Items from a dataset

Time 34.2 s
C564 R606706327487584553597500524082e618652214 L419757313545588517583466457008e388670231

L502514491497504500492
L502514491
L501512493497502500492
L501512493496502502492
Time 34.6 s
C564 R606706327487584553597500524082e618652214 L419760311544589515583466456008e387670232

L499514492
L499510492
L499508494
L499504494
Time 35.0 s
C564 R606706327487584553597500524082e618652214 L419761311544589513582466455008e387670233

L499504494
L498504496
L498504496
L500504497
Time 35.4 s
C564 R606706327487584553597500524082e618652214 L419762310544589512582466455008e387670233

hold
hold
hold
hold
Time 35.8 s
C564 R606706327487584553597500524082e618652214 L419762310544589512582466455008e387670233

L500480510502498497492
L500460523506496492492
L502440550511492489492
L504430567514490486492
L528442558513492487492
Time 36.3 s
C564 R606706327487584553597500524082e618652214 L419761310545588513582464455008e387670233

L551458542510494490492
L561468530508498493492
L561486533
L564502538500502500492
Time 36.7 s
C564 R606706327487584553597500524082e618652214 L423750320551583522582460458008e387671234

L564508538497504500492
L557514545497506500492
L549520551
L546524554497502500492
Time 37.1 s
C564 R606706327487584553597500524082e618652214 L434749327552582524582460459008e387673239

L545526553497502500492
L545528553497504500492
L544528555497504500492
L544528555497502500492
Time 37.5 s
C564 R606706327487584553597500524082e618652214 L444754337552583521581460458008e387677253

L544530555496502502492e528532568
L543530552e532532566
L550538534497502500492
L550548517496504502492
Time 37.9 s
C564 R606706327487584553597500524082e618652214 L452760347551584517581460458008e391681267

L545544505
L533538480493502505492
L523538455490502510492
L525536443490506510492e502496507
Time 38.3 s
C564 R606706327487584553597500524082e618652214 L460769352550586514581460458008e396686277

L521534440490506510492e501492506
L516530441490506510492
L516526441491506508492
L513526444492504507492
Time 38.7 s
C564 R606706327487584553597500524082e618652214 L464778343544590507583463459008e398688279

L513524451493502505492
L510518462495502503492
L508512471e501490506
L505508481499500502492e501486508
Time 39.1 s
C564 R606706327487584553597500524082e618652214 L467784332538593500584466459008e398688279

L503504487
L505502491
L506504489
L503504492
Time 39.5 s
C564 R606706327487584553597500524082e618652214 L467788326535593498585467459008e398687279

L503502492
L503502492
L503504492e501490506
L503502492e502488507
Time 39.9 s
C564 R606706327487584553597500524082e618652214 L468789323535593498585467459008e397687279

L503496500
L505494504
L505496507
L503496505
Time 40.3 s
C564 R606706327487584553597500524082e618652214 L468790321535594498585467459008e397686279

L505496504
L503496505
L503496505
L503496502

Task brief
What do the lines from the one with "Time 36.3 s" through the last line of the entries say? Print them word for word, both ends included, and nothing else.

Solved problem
Time 36.3 s
C564 R606706327487584553597500524082e618652214 L419761310545588513582464455008e387670233

L551458542510494490492
L561468530508498493492
L561486533
L564502538500502500492
Time 36.7 s
C564 R606706327487584553597500524082e618652214 L423750320551583522582460458008e387671234

L564508538497504500492
L557514545497506500492
L549520551
L546524554497502500492
Time 37.1 s
C564 R606706327487584553597500524082e618652214 L434749327552582524582460459008e387673239

L545526553497502500492
L545528553497504500492
L544528555497504500492
L544528555497502500492
Time 37.5 s
C564 R606706327487584553597500524082e618652214 L444754337552583521581460458008e387677253

L544530555496502502492e528532568
L543530552e532532566
L550538534497502500492
L550548517496504502492
Time 37.9 s
C564 R606706327487584553597500524082e618652214 L452760347551584517581460458008e391681267

L545544505
L533538480493502505492
L523538455490502510492
L525536443490506510492e502496507
Time 38.3 s
C564 R606706327487584553597500524082e618652214 L460769352550586514581460458008e396686277

L521534440490506510492e501492506
L516530441490506510492
L516526441491506508492
L513526444492504507492
Time 38.7 s
C564 R606706327487584553597500524082e618652214 L464778343544590507583463459008e398688279

L513524451493502505492
L510518462495502503492
L508512471e501490506
L505508481499500502492e501486508
Time 39.1 s
C564 R606706327487584553597500524082e618652214 L467784332538593500584466459008e398688279

L503504487
L505502491
L506504489
L503504492
Time 39.5 s
C564 R606706327487584553597500524082e618652214 L467788326535593498585467459008e398687279

L503502492
L503502492
L503504492e501490506
L503502492e502488507
Time 39.9 s
C564 R606706327487584553597500524082e618652214 L468789323535593498585467459008e397687279

L503496500
L505494504
L505496507
L503496505
Time 40.3 s
C564 R606706327487584553597500524082e618652214 L468790321535594498585467459008e397686279

L505496504
L503496505
L503496505
L503496502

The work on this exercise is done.